US – Up to 65% of US pension plans may require contributions from employers in 2003 due to lower stock market values, says consultancy firm Watson Wyatt.
“The stock market’s steady decline is expected to force US companies to contribute billions of dollars into their pension plans in the next several years to address funding shortfalls and comply with federal laws that protect workers’ pensions,” the firm said in a statement.
It said that around 15% of employers made pension plan contributions in 2000. Twenty-five per cent made contributions in 2001. It estimates that around 30% of plans will need contributions this year. And if current market conditions persist, the figure could rise to 65% in 2003.
It adds that as asset values have fallen, liabilities have risen. The result is that fewer companies have sufficient funds to fully cover their pension liabilities.
“In fact, Watson Wyatt research shows that only about 40% of pension plans had assets in excess of plan liabilities as of January 1 2002, down from about 85% in 2000.” It says that only around 20% of plans will have enough funds to cover liabilities in 2003 – if current market conditions continue.

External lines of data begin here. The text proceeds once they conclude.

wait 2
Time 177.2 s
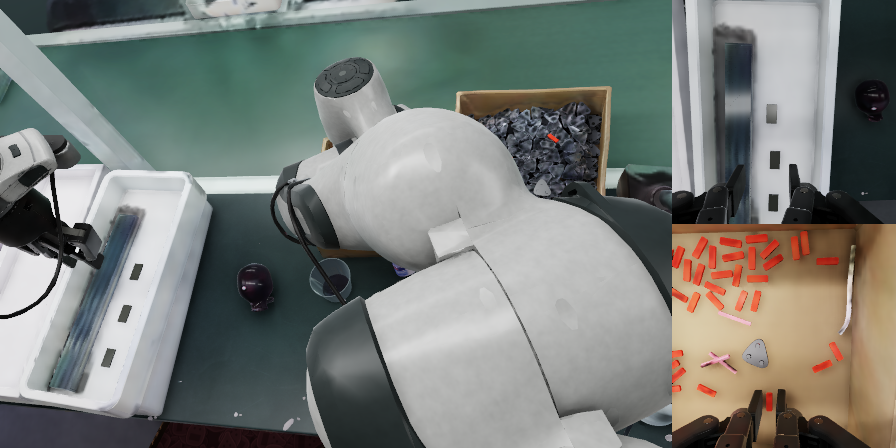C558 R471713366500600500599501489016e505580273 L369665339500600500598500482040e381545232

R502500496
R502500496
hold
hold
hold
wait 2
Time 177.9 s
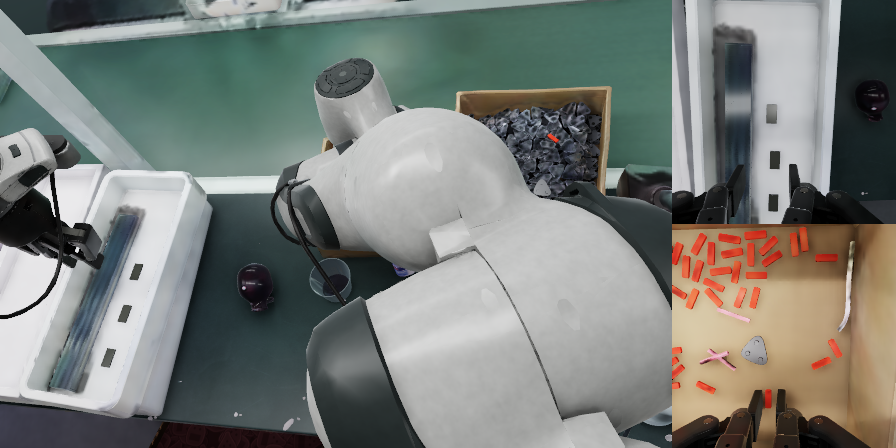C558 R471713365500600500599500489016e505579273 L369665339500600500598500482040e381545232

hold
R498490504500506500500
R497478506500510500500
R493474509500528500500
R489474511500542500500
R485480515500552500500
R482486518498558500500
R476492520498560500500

After showing declines for the year to date, stock markets have recently been on the up again. The Dow Jones industrial Average, for example, gained 5.4% in November compared to a fall for 11.7% for the year as a whole.

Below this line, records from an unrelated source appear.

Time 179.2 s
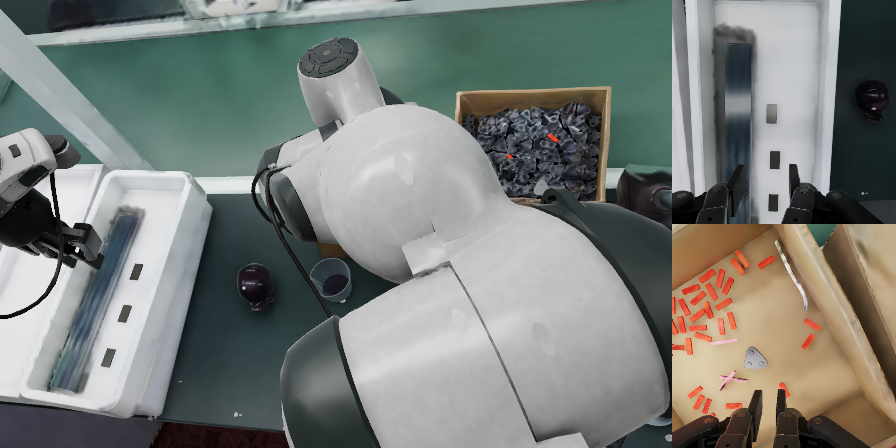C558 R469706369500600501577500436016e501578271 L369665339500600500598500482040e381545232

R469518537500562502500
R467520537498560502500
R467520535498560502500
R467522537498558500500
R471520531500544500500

The company also called for a re-think on how pension liabilities are calculated.
It proposed that an employer’s current liability should be determined based on interest rates in effect at the date of the plan’s valuation rather than on the current liability based on a four-year weighted average of US treasury bonds.
“This measurement represents a much more accurate measure of the plans’ funded status at the valuation date,” says Kevin Wagner, a retirement practice director at the firm.